Do not claim Endor MCP tools are available to a workflow until the host exposes
them in the current session. If MCP tools are unavailable, continue with
CLI-first workflows when they support `endorctl api`; otherwise record the
missing MCP capability in `data_gaps`.

## GitHub CLI

Check `gh auth status` when workflows need GitHub evidence, repository
inventory, pull requests, or comments. If `gh` is missing, provide current
official installation guidance instead of installing it automatically.

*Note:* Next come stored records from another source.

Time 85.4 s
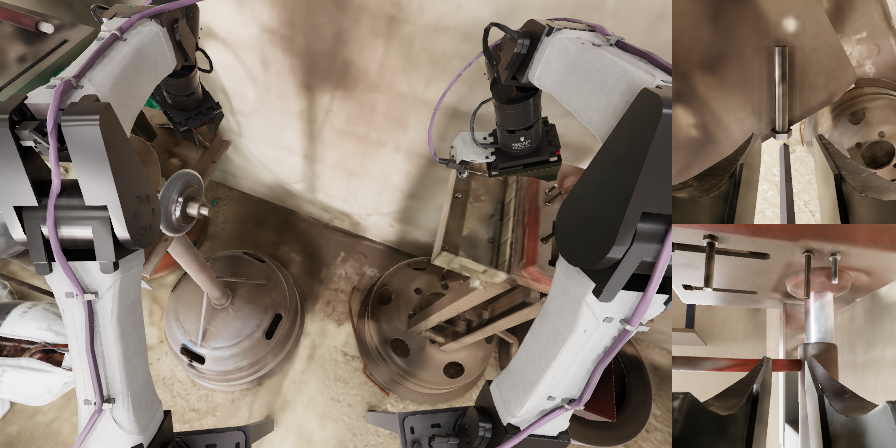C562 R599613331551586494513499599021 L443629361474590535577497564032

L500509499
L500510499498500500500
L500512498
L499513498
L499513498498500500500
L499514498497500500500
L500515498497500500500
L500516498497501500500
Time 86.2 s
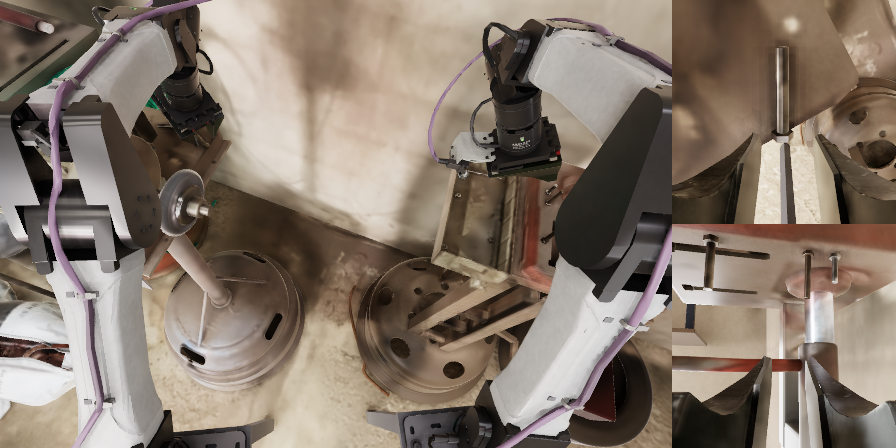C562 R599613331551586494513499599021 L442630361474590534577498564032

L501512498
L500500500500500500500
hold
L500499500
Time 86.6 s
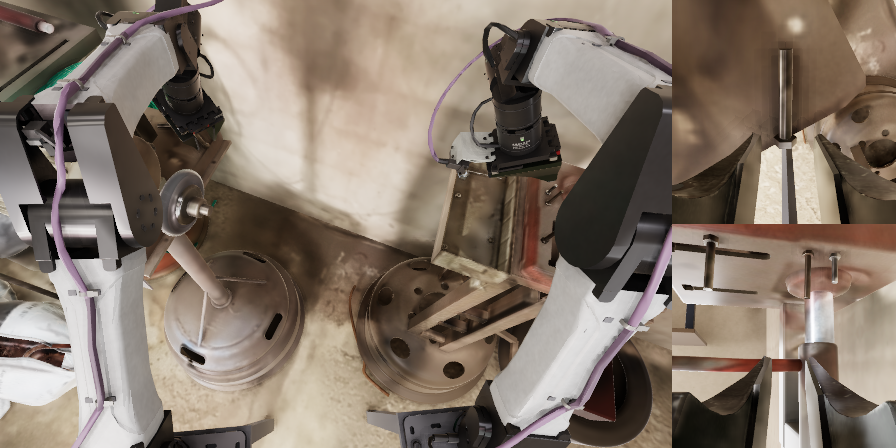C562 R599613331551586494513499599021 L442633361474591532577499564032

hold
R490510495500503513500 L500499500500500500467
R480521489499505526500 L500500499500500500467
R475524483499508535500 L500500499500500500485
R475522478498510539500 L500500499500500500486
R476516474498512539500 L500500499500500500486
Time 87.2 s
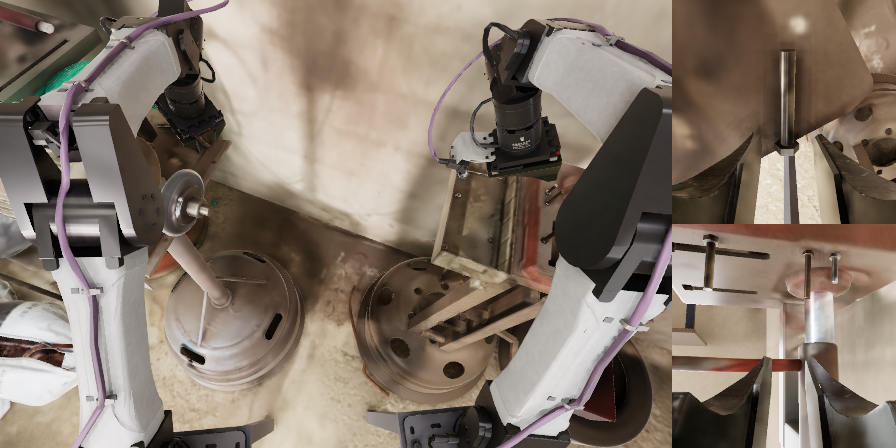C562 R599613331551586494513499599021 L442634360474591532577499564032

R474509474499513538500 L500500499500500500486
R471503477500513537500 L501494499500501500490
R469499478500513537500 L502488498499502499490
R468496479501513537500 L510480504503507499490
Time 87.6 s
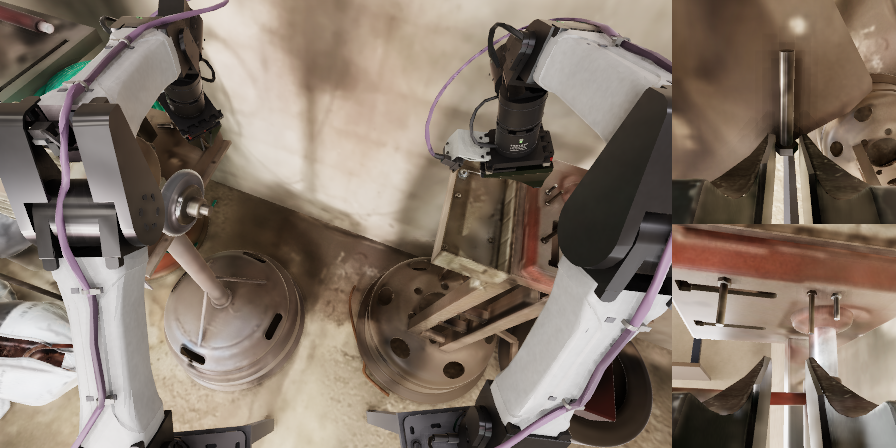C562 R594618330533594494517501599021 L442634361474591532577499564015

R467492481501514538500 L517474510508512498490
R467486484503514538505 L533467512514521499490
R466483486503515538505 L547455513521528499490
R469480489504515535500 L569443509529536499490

Do not manage GitHub token scopes or create personal access tokens in v1. Verify
only the specific read or write capability needed for the selected workflow.

## Language Tooling

Detect and report workflow-relevant package managers, language runtimes, and
build tools. Do not install them.

When tooling is missing, report the affected validation step and ask the user to
install it through their team-standard toolchain.

## Workflow Safety

Setup never performs remediation, creates branches, opens PRs/MRs, posts
comments, writes Endor policies, or runs scans. Mutating workflows such as SCA
Remediation and AI SAST Triage keep those actions behind their generated agent
approval gates.

## Cursor-Specific Rules

- Keep Cursor package installs explicit. Do not install, link, update, or uninstall packages without user approval.
- Do not add plugin-wide MCP automatically. Only guide MCP setup when a selected workflow needs it and the user approves.
- Do not collect, write, or persist Endor API credential values. Report credential presence by key name only.
- If host-specific agent delegation is unavailable, use the matching skill and report the limitation.
- Tell the user to reload or restart Cursor after installing or updating the package if newly installed skills are not visible.